YVR imagines the future

YVR

Public consultations are an important component of civic projects, but often the majority of the enthusiasm they generate comes from opponents.

The Vancouver Airport Authority (YVR) was facing this challenge when it launched a process in 2015 to update its master plan for the next 20 years.

“It’s really difficult to get people out to these events,” says Ryan Semeniuk, CD at Edelman, the agency hired to generate interest in the process. “Usually the people you draw are the naysayers.”

But what if there were a way to generate enthusiasm from those who traditionally stay on the sidelines? And what if it relied on conjuring up a “what if” scenario that captured Vancouverites’ imaginations?

Enter the futurists. YVR sought help from creative agencies and, after a competitive bid, Edelman was selected with a pitch to work with futurist Nikolas Badminton to create stories about how travellers would use the airport in 2037.

The team created five stories pulled from the observations compiled during the consultation’s first round. Each story was aimed at a different type of stakeholder and could be pitched to a different type of media.

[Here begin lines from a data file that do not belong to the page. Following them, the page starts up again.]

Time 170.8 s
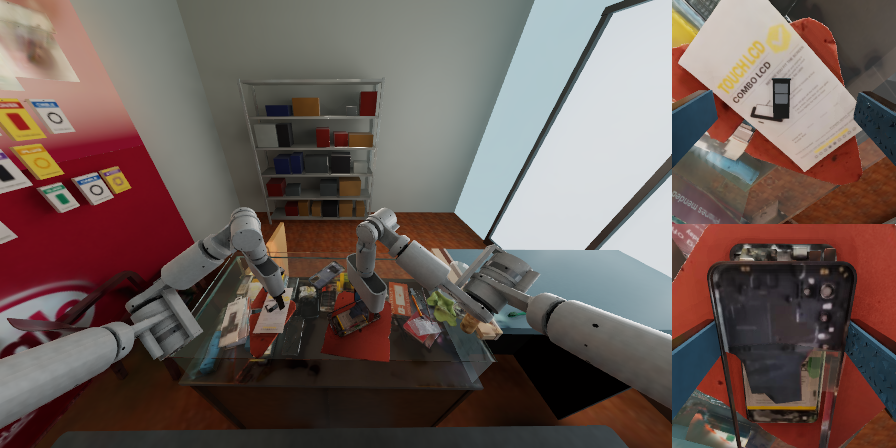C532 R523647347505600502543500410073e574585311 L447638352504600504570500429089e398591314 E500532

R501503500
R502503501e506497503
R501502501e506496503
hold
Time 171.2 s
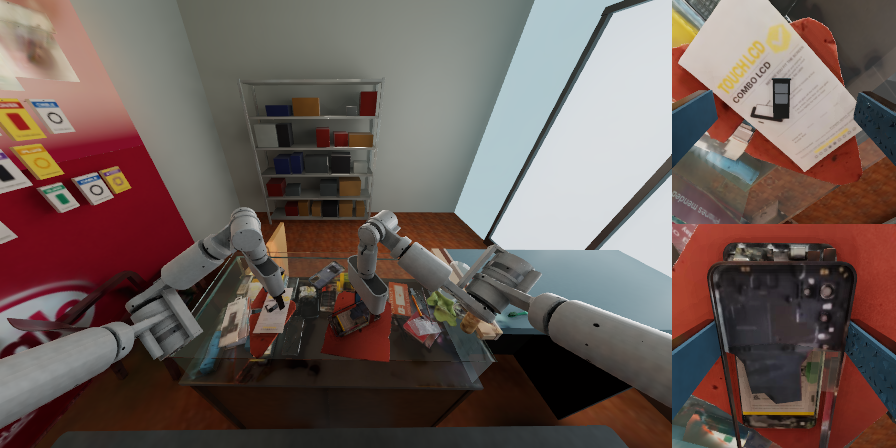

“We didn’t want to go into science fiction,” Semeniuk says. “We wanted to stick with design fiction, which is really about taking stuff that is current and exists today, and just extrapolating, over 20 years, and imagining what happens.”

[iframe_vimeo video=”181089108″]

The story about a first-time visitor shows him using his AR glasses to access the YVR Storyteller, a holographic customer service representative that walks him through the airport. A travelling family admires the multi-story, tubular vertical farm, fuelled by rainwater and solar panels.

The second round of the consultation wraps up at the end of October. The hyperlocal campaign has so far resulted in 13.5 million earned media impressions across print, online, radio and TV, and more than 440,000 views of the video across YVR’s Facebook, YouTube and Vimeo. The event registration was full and YVR had to add an extra consultation to accommodate everyone.

Robyn McVicker, YVR’s director of marketing and communications, said in a statement that there had been a “marked surge in direct engagement and awareness” during the consultation’s second phase, “as well as a tangible feeling of excitement about our airport of the future, which I believe we can attribute directly to this creative campaign.”

Edelman will continue to work on the consultation’s third phase, which continues next year.

“I think we pivoted that conversation to be more around the ‘what if,'” Semeniuk says. “People want to be involved in that.”